Morris M M, Dyson H, Baker D, Harbige L S, Fazakerley J K, Amor S
Immunology Department, Rayne Institute, United Medical and Dental School of Guy's and St. Thomas' Hospital, London, UK.
J Neuroimmunol. 1997 Apr;74(1-2):185-97. doi: 10.1016/s0165-5728(96)00786-2.
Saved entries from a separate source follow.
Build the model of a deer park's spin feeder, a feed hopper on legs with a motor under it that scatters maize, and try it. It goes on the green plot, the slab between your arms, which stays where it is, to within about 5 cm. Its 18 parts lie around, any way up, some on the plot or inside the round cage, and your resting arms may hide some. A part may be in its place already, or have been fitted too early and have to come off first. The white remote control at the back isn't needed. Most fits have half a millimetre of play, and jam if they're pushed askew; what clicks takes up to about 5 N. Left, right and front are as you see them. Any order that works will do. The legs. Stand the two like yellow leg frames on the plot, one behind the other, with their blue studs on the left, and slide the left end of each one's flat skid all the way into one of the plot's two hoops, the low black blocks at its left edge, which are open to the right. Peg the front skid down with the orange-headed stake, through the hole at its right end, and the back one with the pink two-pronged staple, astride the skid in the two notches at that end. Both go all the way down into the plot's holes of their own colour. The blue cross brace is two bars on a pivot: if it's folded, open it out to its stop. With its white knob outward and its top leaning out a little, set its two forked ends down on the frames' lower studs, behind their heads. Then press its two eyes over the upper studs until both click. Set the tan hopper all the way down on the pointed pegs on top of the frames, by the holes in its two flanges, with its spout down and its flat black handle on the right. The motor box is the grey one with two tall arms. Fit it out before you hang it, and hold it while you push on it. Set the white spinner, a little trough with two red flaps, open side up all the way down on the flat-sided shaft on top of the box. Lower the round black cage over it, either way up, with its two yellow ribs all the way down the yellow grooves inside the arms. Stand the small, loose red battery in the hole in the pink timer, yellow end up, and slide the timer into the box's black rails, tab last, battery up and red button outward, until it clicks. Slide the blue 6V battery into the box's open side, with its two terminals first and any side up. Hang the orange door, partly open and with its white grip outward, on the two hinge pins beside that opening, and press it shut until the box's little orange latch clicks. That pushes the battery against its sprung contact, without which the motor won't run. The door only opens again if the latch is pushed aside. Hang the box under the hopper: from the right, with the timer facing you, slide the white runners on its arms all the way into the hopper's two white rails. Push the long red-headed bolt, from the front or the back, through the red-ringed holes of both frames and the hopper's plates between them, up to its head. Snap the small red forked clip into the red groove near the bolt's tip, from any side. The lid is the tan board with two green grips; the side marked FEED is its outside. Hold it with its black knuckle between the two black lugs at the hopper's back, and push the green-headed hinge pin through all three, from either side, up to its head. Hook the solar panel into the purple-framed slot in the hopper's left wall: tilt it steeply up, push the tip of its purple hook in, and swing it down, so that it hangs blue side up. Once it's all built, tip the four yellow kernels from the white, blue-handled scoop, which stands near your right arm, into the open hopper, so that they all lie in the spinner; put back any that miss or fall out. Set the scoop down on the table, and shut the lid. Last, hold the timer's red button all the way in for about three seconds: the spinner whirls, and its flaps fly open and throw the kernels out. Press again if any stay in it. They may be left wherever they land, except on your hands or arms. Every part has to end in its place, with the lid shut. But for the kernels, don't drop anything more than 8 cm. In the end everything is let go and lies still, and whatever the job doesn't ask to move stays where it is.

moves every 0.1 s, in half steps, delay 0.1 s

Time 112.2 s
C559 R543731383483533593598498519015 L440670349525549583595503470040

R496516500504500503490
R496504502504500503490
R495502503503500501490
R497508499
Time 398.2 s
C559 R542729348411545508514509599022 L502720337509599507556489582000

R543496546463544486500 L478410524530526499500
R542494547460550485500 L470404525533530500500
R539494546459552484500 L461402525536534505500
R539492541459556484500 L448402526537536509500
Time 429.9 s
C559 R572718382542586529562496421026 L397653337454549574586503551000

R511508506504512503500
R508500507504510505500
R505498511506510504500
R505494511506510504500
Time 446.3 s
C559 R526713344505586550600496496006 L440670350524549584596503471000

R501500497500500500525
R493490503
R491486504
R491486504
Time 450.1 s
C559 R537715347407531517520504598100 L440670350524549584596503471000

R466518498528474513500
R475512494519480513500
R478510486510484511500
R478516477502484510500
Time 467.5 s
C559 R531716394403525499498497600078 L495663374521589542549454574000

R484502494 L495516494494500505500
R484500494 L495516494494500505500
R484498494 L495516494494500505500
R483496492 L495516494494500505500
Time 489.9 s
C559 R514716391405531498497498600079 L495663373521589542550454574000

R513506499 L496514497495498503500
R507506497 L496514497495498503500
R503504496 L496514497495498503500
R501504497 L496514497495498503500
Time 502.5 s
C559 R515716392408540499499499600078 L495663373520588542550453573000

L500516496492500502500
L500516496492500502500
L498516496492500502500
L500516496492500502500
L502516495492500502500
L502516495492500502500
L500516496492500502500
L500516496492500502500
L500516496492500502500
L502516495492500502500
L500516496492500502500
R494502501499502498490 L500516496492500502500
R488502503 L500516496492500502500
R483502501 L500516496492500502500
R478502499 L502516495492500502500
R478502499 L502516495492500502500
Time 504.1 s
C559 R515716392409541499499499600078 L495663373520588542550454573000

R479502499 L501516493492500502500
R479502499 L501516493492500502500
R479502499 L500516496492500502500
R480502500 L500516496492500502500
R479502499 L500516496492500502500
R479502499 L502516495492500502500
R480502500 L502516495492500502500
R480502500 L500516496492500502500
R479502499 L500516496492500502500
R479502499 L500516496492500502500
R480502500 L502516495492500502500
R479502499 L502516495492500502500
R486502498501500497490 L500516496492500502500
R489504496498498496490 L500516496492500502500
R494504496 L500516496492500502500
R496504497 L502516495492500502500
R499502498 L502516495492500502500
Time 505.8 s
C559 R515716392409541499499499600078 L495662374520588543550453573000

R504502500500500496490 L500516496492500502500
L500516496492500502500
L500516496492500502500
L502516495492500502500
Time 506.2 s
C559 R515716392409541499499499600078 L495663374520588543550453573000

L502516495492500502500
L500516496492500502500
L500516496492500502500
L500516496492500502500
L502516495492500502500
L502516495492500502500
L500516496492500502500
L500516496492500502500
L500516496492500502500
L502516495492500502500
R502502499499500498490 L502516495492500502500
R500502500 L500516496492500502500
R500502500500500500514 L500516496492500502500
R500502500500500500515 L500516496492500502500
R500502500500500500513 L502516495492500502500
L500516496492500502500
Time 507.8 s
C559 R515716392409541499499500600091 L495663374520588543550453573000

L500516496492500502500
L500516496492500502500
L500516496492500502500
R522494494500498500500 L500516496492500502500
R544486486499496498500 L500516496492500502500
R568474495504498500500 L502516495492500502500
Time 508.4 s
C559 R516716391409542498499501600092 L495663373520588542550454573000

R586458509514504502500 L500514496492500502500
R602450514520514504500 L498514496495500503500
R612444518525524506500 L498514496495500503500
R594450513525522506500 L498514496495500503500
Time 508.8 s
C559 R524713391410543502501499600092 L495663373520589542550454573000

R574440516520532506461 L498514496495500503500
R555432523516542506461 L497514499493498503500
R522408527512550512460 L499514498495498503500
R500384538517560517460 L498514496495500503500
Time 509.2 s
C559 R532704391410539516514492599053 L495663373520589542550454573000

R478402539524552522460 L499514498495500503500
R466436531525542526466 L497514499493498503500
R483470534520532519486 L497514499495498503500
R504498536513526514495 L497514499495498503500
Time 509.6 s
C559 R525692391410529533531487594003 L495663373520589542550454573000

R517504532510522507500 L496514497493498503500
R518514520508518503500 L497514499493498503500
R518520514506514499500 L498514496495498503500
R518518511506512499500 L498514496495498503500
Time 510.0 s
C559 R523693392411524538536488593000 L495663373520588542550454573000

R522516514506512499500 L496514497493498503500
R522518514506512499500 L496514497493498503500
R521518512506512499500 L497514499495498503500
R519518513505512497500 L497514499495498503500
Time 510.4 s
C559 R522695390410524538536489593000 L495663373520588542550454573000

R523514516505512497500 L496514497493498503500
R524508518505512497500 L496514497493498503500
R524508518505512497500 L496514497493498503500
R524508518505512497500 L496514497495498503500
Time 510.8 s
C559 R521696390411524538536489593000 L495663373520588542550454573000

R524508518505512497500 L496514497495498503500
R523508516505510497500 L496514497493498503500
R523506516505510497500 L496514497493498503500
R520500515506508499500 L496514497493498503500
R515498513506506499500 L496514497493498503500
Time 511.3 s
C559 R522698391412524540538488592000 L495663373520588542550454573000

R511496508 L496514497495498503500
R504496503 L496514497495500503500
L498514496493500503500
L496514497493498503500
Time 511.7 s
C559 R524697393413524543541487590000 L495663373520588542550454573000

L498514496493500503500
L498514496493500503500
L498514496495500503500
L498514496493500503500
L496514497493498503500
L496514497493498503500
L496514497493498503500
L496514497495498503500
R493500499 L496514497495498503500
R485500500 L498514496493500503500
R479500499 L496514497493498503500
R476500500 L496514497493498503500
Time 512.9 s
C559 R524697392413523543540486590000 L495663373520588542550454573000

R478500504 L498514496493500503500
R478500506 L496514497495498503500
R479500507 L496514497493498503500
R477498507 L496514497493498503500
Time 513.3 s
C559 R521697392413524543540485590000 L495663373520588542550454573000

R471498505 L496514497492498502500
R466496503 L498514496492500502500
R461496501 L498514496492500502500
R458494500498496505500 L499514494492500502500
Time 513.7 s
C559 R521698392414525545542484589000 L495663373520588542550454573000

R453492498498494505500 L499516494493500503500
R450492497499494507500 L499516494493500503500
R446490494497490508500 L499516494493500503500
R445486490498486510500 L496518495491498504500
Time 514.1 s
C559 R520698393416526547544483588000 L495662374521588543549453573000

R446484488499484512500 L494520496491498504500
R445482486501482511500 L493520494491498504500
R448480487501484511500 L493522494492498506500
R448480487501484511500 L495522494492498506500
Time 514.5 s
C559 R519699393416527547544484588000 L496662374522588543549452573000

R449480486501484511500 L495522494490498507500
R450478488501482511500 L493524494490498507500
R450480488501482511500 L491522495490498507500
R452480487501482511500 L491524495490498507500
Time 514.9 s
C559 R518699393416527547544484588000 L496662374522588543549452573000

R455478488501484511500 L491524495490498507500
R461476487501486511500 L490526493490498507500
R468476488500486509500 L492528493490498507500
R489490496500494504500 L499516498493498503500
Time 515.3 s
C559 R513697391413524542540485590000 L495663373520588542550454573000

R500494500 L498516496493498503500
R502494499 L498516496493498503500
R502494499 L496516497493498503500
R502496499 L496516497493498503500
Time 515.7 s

Cytokines are important mediators in the pathogenesis of central nervous system (CNS) inflammatory diseases including multiple sclerosis (MS), experimental allergic encephalomyelitis (EAE), viral encephalitis and virus induced demyelinating diseases. We have used immunohistochemical techniques to characterize the mononuclear cell infiltrate and cytokine profiles in the CNS following infection of mice with the demyelinating A7(74) strain of Semliki Forest virus (SFV), an important viral model of MS. Mononuclear cell infiltrates in the CNS, first observed at 3 days and maximal during clearance of infectious virus, were comprised predominantly of CD8+ lymphocytes. F4/80+ macrophage/microglia and CD45/B220+ B lymphocytes were most numerous during the subsequent phase of demyelination. CD4+ T-lymphocytes were observed at low levels throughout infection. By immunostaining MHC class I, IL-1beta , IL-3 and TGF beta1 were constitutively expressed in normal mice and were upregulated following infection. MHC class II, IL-1alpha, IL-2, IL-2R, TNF-alpha and IL-6 were strongly upregulated in the CNS of SFV-infected mice and mice with chronic relapsing EAE. The spatial and temporal distribution of these cytokines during the course of disease was analysed. Whereas IL-1alpha, IL-1beta, IL-10, and TGF beta1 were observed on day 3 following infection GMCSF, IL-2 and TNF alpha were first apparent at day 7 when the cellular infiltration in the CNS was most intense. In contrast IFN gamma and IL-6 were first observed on day 10 prior to the demyelination phase of disease. Cytokines in the lesions of demyelination suggest a role in the pathogeneisis of myelin damage. Based on cytokine profiles no clear bias of either a Th1 or Th2 response was observed in the CNS during infection.
细胞因子是中枢神经系统(CNS)炎性疾病发病机制中的重要介质,这些疾病包括多发性硬化症(MS)、实验性变应性脑脊髓炎(EAE)、病毒性脑炎和病毒诱导的脱髓鞘疾病。我们运用免疫组化技术,对感染了脱髓鞘性Semliki森林病毒(SFV)A7(74)株(一种重要的MS病毒模型)的小鼠中枢神经系统中的单核细胞浸润和细胞因子谱进行了特征分析。中枢神经系统中的单核细胞浸润最早在第3天观察到,在感染性病毒清除期间达到最大值,主要由CD8 +淋巴细胞组成。F4/80 +巨噬细胞/小胶质细胞和CD45/B220 + B淋巴细胞在随后的脱髓鞘阶段数量最多。在整个感染过程中,CD4 + T淋巴细胞的水平较低。通过免疫染色发现,MHC I类、IL-1β、IL-3和TGFβ1在正常小鼠中组成性表达,感染后上调。MHC II类、IL-1α、IL-2、IL-2R、TNF-α和IL-6在感染SFV的小鼠和慢性复发性EAE小鼠的中枢神经系统中强烈上调。分析了这些细胞因子在疾病过程中的时空分布。感染后第3天观察到IL-1α、IL-1β、IL-10和TGFβ1,而GMCSF、IL-2和TNFα最早在第7天出现,此时中枢神经系统中的细胞浸润最为强烈。相比之下,IFNγ和IL-6最早在疾病脱髓鞘阶段前的第10天观察到。脱髓鞘病变中的细胞因子表明其在髓鞘损伤的发病机制中起作用。基于细胞因子谱,在感染期间中枢神经系统中未观察到明显的Th1或Th2反应偏向。